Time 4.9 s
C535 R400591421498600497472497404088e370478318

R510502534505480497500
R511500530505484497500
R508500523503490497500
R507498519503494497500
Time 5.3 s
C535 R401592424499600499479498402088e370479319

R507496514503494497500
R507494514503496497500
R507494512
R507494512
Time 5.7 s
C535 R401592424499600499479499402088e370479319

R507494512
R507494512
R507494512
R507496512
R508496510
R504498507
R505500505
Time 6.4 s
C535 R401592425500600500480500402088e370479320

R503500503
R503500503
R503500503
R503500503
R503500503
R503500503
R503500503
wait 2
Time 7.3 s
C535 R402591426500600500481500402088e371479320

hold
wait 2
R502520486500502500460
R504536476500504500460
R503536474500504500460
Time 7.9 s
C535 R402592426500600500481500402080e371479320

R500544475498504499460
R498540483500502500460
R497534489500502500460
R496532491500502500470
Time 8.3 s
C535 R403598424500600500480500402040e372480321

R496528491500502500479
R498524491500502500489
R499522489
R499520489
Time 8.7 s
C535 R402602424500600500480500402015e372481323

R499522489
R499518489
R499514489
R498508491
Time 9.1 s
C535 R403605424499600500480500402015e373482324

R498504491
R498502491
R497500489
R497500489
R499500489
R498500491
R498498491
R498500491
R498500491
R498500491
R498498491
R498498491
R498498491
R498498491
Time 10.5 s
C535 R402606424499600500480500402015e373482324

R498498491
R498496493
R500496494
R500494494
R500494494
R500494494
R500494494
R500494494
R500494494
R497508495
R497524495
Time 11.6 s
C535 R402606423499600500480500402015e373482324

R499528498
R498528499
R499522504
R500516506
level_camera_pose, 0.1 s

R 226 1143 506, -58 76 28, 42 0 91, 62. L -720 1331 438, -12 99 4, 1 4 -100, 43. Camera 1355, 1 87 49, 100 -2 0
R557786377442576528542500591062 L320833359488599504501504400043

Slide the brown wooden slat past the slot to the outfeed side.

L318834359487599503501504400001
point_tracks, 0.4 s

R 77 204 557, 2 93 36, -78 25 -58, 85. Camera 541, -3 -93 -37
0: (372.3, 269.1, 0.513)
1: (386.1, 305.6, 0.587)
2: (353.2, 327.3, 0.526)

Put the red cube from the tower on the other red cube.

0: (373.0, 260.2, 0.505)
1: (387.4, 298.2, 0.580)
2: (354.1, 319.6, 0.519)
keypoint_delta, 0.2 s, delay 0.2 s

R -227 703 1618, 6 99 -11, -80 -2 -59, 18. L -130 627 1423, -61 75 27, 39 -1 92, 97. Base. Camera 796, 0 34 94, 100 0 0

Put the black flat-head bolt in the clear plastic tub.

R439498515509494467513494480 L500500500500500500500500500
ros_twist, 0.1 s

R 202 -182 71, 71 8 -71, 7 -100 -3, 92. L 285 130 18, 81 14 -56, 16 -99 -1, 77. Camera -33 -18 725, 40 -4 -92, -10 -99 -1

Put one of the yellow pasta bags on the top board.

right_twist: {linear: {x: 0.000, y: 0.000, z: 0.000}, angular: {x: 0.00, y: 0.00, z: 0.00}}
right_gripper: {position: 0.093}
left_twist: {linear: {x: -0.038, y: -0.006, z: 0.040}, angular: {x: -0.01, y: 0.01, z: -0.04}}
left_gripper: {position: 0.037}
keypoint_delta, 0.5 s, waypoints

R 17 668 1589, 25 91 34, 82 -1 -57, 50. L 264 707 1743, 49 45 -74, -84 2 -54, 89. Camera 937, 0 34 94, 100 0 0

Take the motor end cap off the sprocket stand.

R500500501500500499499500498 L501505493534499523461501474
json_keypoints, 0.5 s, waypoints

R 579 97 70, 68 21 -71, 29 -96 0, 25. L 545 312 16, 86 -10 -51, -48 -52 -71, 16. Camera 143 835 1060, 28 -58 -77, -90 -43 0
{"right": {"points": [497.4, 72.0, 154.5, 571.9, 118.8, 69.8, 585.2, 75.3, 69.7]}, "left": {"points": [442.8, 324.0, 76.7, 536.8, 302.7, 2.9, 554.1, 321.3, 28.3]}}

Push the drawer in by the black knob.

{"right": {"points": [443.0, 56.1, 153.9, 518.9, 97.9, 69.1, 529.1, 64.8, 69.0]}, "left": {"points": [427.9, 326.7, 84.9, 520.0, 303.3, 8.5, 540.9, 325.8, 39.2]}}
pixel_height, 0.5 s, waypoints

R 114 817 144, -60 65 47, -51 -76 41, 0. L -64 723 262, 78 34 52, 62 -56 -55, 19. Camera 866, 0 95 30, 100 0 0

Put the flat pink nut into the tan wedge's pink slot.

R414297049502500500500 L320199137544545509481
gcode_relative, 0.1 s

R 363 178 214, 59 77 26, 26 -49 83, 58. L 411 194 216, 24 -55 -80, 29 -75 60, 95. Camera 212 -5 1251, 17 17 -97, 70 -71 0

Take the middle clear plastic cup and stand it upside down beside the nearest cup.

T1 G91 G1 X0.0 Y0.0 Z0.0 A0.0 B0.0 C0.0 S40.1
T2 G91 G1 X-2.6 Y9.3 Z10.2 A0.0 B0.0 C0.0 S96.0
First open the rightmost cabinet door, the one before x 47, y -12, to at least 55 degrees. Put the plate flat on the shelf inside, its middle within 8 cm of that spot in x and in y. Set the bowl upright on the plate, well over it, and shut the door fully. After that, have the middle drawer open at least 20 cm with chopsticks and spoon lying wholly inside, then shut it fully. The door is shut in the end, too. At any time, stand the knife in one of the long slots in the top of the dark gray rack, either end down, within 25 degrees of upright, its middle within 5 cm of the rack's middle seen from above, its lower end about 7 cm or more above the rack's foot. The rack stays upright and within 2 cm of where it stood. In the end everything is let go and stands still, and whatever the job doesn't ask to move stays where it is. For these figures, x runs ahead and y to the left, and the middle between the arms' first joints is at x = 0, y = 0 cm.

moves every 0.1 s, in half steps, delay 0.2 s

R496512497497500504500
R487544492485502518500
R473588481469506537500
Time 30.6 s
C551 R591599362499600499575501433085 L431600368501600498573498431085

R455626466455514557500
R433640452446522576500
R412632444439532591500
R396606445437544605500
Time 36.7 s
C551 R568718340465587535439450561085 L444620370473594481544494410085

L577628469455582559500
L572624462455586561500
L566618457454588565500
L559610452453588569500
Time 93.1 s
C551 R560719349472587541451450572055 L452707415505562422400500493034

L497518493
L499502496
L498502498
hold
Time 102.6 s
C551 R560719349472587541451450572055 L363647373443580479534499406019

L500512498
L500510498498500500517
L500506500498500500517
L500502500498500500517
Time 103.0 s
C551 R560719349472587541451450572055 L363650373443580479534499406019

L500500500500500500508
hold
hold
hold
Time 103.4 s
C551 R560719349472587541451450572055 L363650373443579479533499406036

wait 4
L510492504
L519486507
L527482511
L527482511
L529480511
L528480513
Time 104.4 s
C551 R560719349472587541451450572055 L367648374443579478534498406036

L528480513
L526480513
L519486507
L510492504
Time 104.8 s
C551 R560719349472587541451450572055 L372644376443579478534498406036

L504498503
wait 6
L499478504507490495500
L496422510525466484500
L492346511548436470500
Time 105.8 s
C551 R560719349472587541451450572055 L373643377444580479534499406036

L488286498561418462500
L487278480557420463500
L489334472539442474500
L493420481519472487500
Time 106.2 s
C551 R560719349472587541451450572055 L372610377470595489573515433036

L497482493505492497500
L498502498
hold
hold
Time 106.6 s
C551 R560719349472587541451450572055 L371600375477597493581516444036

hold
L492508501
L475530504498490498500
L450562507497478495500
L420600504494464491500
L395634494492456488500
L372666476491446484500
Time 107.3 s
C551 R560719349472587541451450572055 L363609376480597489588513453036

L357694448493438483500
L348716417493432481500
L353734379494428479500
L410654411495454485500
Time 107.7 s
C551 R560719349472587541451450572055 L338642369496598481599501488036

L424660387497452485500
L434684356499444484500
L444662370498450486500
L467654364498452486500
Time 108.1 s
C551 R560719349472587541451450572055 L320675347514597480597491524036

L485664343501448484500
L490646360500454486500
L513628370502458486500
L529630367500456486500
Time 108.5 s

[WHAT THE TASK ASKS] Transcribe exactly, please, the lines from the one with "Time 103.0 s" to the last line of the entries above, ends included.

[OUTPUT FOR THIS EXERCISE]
Time 103.0 s
C551 R560719349472587541451450572055 L363650373443580479534499406019

L500500500500500500508
hold
hold
hold
Time 103.4 s
C551 R560719349472587541451450572055 L363650373443579479533499406036

wait 4
L510492504
L519486507
L527482511
L527482511
L529480511
L528480513
Time 104.4 s
C551 R560719349472587541451450572055 L367648374443579478534498406036

L528480513
L526480513
L519486507
L510492504
Time 104.8 s
C551 R560719349472587541451450572055 L372644376443579478534498406036

L504498503
wait 6
L499478504507490495500
L496422510525466484500
L492346511548436470500
Time 105.8 s
C551 R560719349472587541451450572055 L373643377444580479534499406036

L488286498561418462500
L487278480557420463500
L489334472539442474500
L493420481519472487500
Time 106.2 s
C551 R560719349472587541451450572055 L372610377470595489573515433036

L497482493505492497500
L498502498
hold
hold
Time 106.6 s
C551 R560719349472587541451450572055 L371600375477597493581516444036

hold
L492508501
L475530504498490498500
L450562507497478495500
L420600504494464491500
L395634494492456488500
L372666476491446484500
Time 107.3 s
C551 R560719349472587541451450572055 L363609376480597489588513453036

L357694448493438483500
L348716417493432481500
L353734379494428479500
L410654411495454485500
Time 107.7 s
C551 R560719349472587541451450572055 L338642369496598481599501488036

L424660387497452485500
L434684356499444484500
L444662370498450486500
L467654364498452486500
Time 108.1 s
C551 R560719349472587541451450572055 L320675347514597480597491524036

L485664343501448484500
L490646360500454486500
L513628370502458486500
L529630367500456486500
Time 108.5 s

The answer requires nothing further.